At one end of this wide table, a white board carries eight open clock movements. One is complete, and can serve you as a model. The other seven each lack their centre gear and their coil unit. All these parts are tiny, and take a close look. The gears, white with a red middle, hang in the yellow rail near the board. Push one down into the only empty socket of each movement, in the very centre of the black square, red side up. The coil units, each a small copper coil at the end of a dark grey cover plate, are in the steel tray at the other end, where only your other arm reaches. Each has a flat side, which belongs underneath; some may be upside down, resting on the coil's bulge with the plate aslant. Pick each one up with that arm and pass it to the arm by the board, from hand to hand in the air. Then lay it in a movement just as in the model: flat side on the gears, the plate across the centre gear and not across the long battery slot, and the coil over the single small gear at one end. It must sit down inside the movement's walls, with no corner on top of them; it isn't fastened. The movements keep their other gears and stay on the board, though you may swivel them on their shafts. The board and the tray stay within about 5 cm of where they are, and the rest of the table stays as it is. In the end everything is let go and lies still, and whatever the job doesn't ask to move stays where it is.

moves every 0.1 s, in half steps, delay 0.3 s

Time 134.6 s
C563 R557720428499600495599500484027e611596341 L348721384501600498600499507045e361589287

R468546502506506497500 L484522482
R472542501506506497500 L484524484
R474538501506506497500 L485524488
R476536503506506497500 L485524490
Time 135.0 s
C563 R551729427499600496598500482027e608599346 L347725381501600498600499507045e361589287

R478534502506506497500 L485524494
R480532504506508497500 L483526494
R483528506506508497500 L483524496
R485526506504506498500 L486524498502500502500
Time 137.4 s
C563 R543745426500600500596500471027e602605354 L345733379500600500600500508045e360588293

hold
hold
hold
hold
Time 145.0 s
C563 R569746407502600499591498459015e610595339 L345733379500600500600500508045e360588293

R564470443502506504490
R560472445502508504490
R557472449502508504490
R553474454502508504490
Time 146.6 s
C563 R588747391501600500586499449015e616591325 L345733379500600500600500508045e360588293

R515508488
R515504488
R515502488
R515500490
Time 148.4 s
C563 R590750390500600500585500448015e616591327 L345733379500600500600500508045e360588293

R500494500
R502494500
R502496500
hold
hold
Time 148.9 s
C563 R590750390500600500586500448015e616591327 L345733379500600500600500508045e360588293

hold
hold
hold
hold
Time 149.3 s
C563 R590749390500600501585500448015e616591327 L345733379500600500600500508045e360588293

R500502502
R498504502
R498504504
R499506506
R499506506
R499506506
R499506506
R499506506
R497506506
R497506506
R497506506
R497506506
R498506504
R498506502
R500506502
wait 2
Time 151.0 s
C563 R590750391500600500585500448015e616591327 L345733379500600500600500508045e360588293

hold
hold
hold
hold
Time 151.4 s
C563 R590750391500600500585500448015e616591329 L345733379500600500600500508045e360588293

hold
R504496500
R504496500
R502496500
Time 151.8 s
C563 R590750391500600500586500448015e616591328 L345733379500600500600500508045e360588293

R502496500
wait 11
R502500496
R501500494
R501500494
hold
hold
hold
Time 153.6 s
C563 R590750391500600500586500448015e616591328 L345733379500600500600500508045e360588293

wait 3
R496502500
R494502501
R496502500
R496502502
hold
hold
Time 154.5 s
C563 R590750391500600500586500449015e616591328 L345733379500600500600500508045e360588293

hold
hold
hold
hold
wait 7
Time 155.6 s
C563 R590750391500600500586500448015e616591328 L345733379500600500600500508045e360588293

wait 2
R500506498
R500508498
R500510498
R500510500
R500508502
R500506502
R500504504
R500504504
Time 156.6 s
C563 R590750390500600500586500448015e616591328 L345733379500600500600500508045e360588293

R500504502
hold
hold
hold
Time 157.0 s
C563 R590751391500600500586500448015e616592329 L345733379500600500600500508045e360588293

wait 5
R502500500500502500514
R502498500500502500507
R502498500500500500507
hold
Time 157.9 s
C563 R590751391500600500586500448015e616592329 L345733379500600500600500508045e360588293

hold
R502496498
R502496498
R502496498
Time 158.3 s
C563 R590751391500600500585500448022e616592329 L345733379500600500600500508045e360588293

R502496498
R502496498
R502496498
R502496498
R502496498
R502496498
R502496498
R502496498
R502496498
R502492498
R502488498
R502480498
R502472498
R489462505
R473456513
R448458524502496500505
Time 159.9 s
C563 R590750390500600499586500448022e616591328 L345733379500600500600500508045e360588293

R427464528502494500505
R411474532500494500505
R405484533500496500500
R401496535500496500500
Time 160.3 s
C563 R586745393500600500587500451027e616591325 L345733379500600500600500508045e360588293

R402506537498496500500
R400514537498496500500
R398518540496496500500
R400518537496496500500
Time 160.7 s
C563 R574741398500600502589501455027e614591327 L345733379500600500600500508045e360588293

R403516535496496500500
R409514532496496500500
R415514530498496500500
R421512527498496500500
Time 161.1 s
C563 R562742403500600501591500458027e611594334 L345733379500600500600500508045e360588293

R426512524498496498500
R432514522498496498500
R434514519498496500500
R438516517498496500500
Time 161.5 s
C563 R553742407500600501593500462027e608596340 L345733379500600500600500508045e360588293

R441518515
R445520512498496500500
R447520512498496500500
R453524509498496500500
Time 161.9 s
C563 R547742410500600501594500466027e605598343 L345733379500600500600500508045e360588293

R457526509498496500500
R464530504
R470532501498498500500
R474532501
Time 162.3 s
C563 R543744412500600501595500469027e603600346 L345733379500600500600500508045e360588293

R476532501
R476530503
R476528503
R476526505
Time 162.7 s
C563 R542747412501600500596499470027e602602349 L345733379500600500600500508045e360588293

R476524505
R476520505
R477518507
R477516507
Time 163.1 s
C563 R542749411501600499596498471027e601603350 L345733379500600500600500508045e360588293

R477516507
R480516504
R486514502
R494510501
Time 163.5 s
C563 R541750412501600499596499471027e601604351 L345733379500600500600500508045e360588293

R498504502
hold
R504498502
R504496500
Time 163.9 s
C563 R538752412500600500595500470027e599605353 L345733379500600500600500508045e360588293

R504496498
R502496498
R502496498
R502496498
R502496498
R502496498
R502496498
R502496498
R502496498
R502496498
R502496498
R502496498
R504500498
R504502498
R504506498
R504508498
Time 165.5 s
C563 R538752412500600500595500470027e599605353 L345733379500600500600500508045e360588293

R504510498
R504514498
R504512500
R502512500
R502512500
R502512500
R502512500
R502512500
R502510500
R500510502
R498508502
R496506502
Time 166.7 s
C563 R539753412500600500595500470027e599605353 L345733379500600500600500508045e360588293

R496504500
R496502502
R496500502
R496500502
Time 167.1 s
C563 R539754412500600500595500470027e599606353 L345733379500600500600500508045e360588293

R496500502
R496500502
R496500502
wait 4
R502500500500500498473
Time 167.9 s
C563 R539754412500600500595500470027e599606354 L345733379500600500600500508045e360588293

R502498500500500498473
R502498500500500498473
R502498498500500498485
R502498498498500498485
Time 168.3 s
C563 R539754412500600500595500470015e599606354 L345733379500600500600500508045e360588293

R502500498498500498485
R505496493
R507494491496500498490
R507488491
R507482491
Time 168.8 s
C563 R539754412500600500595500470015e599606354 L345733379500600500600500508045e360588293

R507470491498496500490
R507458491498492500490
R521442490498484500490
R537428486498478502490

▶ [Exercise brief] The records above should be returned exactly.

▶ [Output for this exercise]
At one end of this wide table, a white board carries eight open clock movements. One is complete, and can serve you as a model. The other seven each lack their centre gear and their coil unit. All these parts are tiny, and take a close look. The gears, white with a red middle, hang in the yellow rail near the board. Push one down into the only empty socket of each movement, in the very centre of the black square, red side up. The coil units, each a small copper coil at the end of a dark grey cover plate, are in the steel tray at the other end, where only your other arm reaches. Each has a flat side, which belongs underneath; some may be upside down, resting on the coil's bulge with the plate aslant. Pick each one up with that arm and pass it to the arm by the board, from hand to hand in the air. Then lay it in a movement just as in the model: flat side on the gears, the plate across the centre gear and not across the long battery slot, and the coil over the single small gear at one end. It must sit down inside the movement's walls, with no corner on top of them; it isn't fastened. The movements keep their other gears and stay on the board, though you may swivel them on their shafts. The board and the tray stay within about 5 cm of where they are, and the rest of the table stays as it is. In the end everything is let go and lies still, and whatever the job doesn't ask to move stays where it is.

moves every 0.1 s, in half steps, delay 0.3 s

Time 134.6 s
C563 R557720428499600495599500484027e611596341 L348721384501600498600499507045e361589287

R468546502506506497500 L484522482
R472542501506506497500 L484524484
R474538501506506497500 L485524488
R476536503506506497500 L485524490
Time 135.0 s
C563 R551729427499600496598500482027e608599346 L347725381501600498600499507045e361589287

R478534502506506497500 L485524494
R480532504506508497500 L483526494
R483528506506508497500 L483524496
R485526506504506498500 L486524498502500502500
Time 137.4 s
C563 R543745426500600500596500471027e602605354 L345733379500600500600500508045e360588293

hold
hold
hold
hold
Time 145.0 s
C563 R569746407502600499591498459015e610595339 L345733379500600500600500508045e360588293

R564470443502506504490
R560472445502508504490
R557472449502508504490
R553474454502508504490
Time 146.6 s
C563 R588747391501600500586499449015e616591325 L345733379500600500600500508045e360588293

R515508488
R515504488
R515502488
R515500490
Time 148.4 s
C563 R590750390500600500585500448015e616591327 L345733379500600500600500508045e360588293

R500494500
R502494500
R502496500
hold
hold
Time 148.9 s
C563 R590750390500600500586500448015e616591327 L345733379500600500600500508045e360588293

hold
hold
hold
hold
Time 149.3 s
C563 R590749390500600501585500448015e616591327 L345733379500600500600500508045e360588293

R500502502
R498504502
R498504504
R499506506
R499506506
R499506506
R499506506
R499506506
R497506506
R497506506
R497506506
R497506506
R498506504
R498506502
R500506502
wait 2
Time 151.0 s
C563 R590750391500600500585500448015e616591327 L345733379500600500600500508045e360588293

hold
hold
hold
hold
Time 151.4 s
C563 R590750391500600500585500448015e616591329 L345733379500600500600500508045e360588293

hold
R504496500
R504496500
R502496500
Time 151.8 s
C563 R590750391500600500586500448015e616591328 L345733379500600500600500508045e360588293

R502496500
wait 11
R502500496
R501500494
R501500494
hold
hold
hold
Time 153.6 s
C563 R590750391500600500586500448015e616591328 L345733379500600500600500508045e360588293

wait 3
R496502500
R494502501
R496502500
R496502502
hold
hold
Time 154.5 s
C563 R590750391500600500586500449015e616591328 L345733379500600500600500508045e360588293

hold
hold
hold
hold
wait 7
Time 155.6 s
C563 R590750391500600500586500448015e616591328 L345733379500600500600500508045e360588293

wait 2
R500506498
R500508498
R500510498
R500510500
R500508502
R500506502
R500504504
R500504504
Time 156.6 s
C563 R590750390500600500586500448015e616591328 L345733379500600500600500508045e360588293

R500504502
hold
hold
hold
Time 157.0 s
C563 R590751391500600500586500448015e616592329 L345733379500600500600500508045e360588293

wait 5
R502500500500502500514
R502498500500502500507
R502498500500500500507
hold
Time 157.9 s
C563 R590751391500600500586500448015e616592329 L345733379500600500600500508045e360588293

hold
R502496498
R502496498
R502496498
Time 158.3 s
C563 R590751391500600500585500448022e616592329 L345733379500600500600500508045e360588293

R502496498
R502496498
R502496498
R502496498
R502496498
R502496498
R502496498
R502496498
R502496498
R502492498
R502488498
R502480498
R502472498
R489462505
R473456513
R448458524502496500505
Time 159.9 s
C563 R590750390500600499586500448022e616591328 L345733379500600500600500508045e360588293

R427464528502494500505
R411474532500494500505
R405484533500496500500
R401496535500496500500
Time 160.3 s
C563 R586745393500600500587500451027e616591325 L345733379500600500600500508045e360588293

R402506537498496500500
R400514537498496500500
R398518540496496500500
R400518537496496500500
Time 160.7 s
C563 R574741398500600502589501455027e614591327 L345733379500600500600500508045e360588293

R403516535496496500500
R409514532496496500500
R415514530498496500500
R421512527498496500500
Time 161.1 s
C563 R562742403500600501591500458027e611594334 L345733379500600500600500508045e360588293

R426512524498496498500
R432514522498496498500
R434514519498496500500
R438516517498496500500
Time 161.5 s
C563 R553742407500600501593500462027e608596340 L345733379500600500600500508045e360588293

R441518515
R445520512498496500500
R447520512498496500500
R453524509498496500500
Time 161.9 s
C563 R547742410500600501594500466027e605598343 L345733379500600500600500508045e360588293

R457526509498496500500
R464530504
R470532501498498500500
R474532501
Time 162.3 s
C563 R543744412500600501595500469027e603600346 L345733379500600500600500508045e360588293

R476532501
R476530503
R476528503
R476526505
Time 162.7 s
C563 R542747412501600500596499470027e602602349 L345733379500600500600500508045e360588293

R476524505
R476520505
R477518507
R477516507
Time 163.1 s
C563 R542749411501600499596498471027e601603350 L345733379500600500600500508045e360588293

R477516507
R480516504
R486514502
R494510501
Time 163.5 s
C563 R541750412501600499596499471027e601604351 L345733379500600500600500508045e360588293

R498504502
hold
R504498502
R504496500
Time 163.9 s
C563 R538752412500600500595500470027e599605353 L345733379500600500600500508045e360588293

R504496498
R502496498
R502496498
R502496498
R502496498
R502496498
R502496498
R502496498
R502496498
R502496498
R502496498
R502496498
R504500498
R504502498
R504506498
R504508498
Time 165.5 s
C563 R538752412500600500595500470027e599605353 L345733379500600500600500508045e360588293

R504510498
R504514498
R504512500
R502512500
R502512500
R502512500
R502512500
R502512500
R502510500
R500510502
R498508502
R496506502
Time 166.7 s
C563 R539753412500600500595500470027e599605353 L345733379500600500600500508045e360588293

R496504500
R496502502
R496500502
R496500502
Time 167.1 s
C563 R539754412500600500595500470027e599606353 L345733379500600500600500508045e360588293

R496500502
R496500502
R496500502
wait 4
R502500500500500498473
Time 167.9 s
C563 R539754412500600500595500470027e599606354 L345733379500600500600500508045e360588293

R502498500500500498473
R502498500500500498473
R502498498500500498485
R502498498498500498485
Time 168.3 s
C563 R539754412500600500595500470015e599606354 L345733379500600500600500508045e360588293

R502500498498500498485
R505496493
R507494491496500498490
R507488491
R507482491
Time 168.8 s
C563 R539754412500600500595500470015e599606354 L345733379500600500600500508045e360588293

R507470491498496500490
R507458491498492500490
R521442490498484500490
R537428486498478502490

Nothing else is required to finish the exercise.